Ada kalanya seorang psikolog diminta untuk memberi nasehat ataupun komentar melalui media cetak, internet atau media elektronik lainnya. Dalam hal ini, seorang psikolog wajib untuk berhati-hati dengan memastikan pernyataan mereka sesuai dengan pengetahuan profesionalnya, pelatihan, atau pengalaman yang sesuai dengan literatur dan praktik psikologi. Tidak hanya itu, penyataan yang diberikan juga harus konsisten dengan kode etik dan tidak mengindikasikan bahwa hubungan profesional telah terjalin dengan penerima.

  1. Tidak meminta testimonial

Seorang psikolog atau psikoterapis tidak mencoba mengumpulkan testimonial dari klien atau pasien yang sedang melakukan terapi atau orang lain yang karena kondisinya sangat rentan mendapatkan pengaruh yang tidak semestinya.

  1. Membuat dokumentasi yang terjaga

Selain melakukan terapi atau konseling, seorang psikolog atau psikoterapis wajib untuk membuat, dan selama rekaman ada di bawah kontrolnya, juga mempertahankan, menyimpan, hingga membuang rekaman data terkait pekerjaan profesional dan ilmiah untuk beberapa kepentingan, antara lain memfasilitasi layanan jasa selanjutnya, desain penelitian dan analisis, dan lain sebagainya. (Baca juga: Metode Assesmen Dalam Psikologi Anak)
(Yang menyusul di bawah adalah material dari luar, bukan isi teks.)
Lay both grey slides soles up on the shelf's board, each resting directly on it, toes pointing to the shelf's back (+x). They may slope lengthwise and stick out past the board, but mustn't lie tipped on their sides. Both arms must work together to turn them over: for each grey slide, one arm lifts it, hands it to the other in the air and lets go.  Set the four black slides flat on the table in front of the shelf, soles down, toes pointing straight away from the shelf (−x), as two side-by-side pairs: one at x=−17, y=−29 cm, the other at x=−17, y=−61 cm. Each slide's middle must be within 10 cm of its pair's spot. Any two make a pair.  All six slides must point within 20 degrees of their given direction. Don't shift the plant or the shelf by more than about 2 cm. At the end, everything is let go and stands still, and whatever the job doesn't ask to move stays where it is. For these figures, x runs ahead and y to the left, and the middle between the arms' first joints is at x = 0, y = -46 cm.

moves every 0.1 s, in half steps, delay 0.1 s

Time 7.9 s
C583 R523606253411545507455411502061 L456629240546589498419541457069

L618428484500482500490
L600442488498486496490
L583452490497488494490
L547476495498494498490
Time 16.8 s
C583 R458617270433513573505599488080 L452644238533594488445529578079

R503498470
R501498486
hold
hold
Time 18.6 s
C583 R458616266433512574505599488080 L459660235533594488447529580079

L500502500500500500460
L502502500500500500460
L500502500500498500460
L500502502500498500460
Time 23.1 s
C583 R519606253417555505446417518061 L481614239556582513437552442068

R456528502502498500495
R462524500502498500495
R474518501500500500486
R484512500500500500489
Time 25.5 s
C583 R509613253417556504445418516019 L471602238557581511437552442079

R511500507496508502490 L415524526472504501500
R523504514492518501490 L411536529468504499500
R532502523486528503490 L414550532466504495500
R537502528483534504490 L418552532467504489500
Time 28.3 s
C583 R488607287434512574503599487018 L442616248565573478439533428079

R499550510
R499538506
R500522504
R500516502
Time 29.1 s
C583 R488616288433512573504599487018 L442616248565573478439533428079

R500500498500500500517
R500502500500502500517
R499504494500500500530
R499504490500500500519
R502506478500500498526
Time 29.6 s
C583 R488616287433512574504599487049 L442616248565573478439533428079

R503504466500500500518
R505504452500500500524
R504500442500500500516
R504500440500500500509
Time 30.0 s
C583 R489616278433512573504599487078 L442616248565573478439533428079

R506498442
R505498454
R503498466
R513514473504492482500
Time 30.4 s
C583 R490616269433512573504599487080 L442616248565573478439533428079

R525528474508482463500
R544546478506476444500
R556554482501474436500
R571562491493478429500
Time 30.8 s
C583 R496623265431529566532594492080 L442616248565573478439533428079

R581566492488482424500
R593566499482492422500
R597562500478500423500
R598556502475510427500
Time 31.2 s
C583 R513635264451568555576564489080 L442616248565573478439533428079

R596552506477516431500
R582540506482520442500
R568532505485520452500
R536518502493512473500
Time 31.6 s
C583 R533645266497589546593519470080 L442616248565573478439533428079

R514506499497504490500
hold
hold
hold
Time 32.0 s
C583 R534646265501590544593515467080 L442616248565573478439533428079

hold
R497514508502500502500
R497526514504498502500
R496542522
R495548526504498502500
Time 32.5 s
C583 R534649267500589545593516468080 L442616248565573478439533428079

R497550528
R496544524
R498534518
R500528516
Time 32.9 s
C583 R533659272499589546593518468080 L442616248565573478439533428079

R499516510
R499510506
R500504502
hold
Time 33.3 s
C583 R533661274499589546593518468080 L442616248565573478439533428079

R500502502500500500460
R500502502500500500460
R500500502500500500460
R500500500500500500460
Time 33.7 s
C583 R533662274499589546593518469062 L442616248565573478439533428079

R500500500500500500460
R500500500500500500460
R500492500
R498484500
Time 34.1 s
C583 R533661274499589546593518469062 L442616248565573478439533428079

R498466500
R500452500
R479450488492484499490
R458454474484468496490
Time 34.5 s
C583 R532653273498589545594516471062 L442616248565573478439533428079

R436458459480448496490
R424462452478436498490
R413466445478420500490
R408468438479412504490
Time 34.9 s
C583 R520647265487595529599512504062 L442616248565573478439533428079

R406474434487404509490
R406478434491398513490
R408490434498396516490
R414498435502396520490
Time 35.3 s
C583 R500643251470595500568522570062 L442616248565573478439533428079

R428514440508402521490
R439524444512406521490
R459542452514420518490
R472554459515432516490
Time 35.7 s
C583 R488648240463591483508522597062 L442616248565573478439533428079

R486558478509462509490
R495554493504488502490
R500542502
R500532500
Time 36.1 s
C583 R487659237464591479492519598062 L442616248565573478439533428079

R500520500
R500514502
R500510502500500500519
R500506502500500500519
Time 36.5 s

  1. Selalu memperbarui pengetahuan dan keterampilan

Sama dengan profesi lainnya, seorang psikolog atau psikoterapis juga berkewajjiban dalam pendidikan dan program pelatihan untuk memastikan program tersebut dapat memberikan pengetahuan yang semestinya dan pengalaman yang dibutuhkan. Psikolog atau psikoterapis harus memastikan bahwa program yang dilakukan akan membantu mencapai sertifikasi, lisensi atau tujuan lain yang dimiliki oleh program tersebut. (Baca juga: Prinsip Belajar Menurut Psikologi)

  1. Mendiskusikan biaya konsultasi

Diskusi atau pembicaraan mengenai biaya konsultasi atau kompensasi lainnya harus dilakukan seawal mungkin ketika hubungan profesional terjalin. Biaya yang dikenakan pun harus sesuai dengan hukum dan psikolog tidak boleh membalik atau salah menggambarkan biayanya.

Etika dalam praktik psikologi klinis di atas hendaknya ditaati oleh seluruh psikolog ataupun psikoterapis. Hal ini demi menjaga pelayanan untuk klien agar memberi hasil sesuai dengan yang diharapkan. Semoga artikel ini bermanfaat, ya!